Our results provided stable phylogenetic relationships among species of Oenantheae except the Oenanthe I clade. Molecular data with sufficient non-coding sequences appear to be effective in resolving interspecific relationships within the Oenanthe I clade (Fig. 5a–c). However, some additional data may need to be adopted into the study to clarify the relationships between species within the Oenanthe I clade.

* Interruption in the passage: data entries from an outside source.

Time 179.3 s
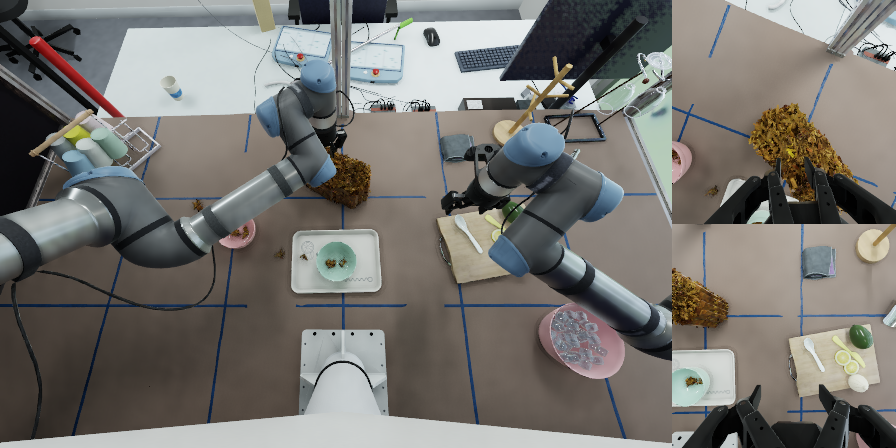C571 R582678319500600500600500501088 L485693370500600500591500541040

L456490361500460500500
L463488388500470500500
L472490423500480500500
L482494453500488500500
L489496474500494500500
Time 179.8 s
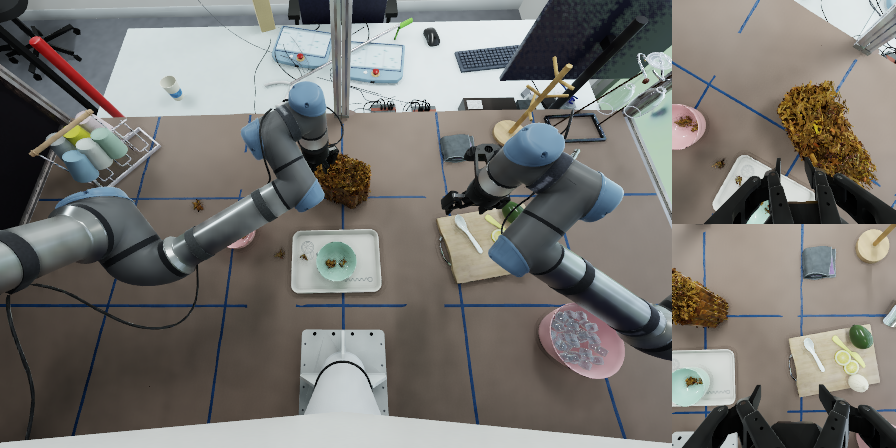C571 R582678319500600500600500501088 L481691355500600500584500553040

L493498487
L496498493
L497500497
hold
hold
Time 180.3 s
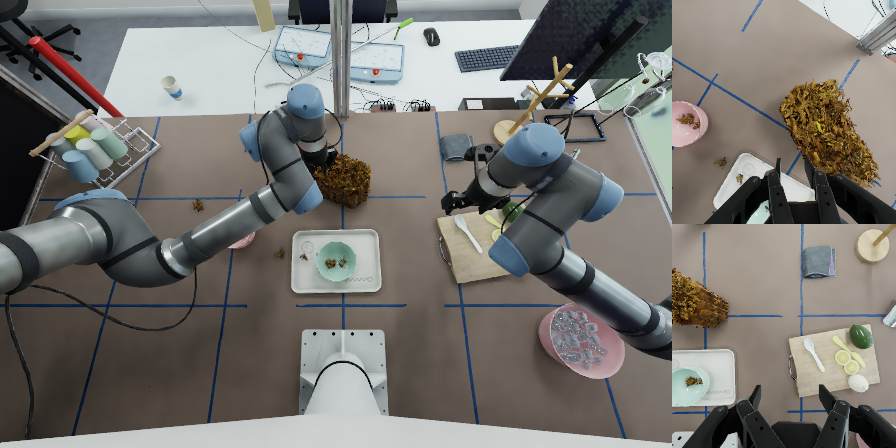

At present, many molecular data have been proposed to resolve generic-level phylogenies, such as single-copy nuclear genes (SCG), low-copies nuclear genes, and SNPs extracted from transcriptome or genome [7882]. Despite the discordance between nuclear-based and plastid-based phylogenetic trees, sufficiently stable topologies can support a more comprehensive interpretation of taxa evolution [6, 8385]. The previous phylogenetic analyses of the tribe Oenantheae rarely involved taxa distributed in China [11, 12, 14]. Our research contributes in part to the replenishment of Oenantheae’s global resources.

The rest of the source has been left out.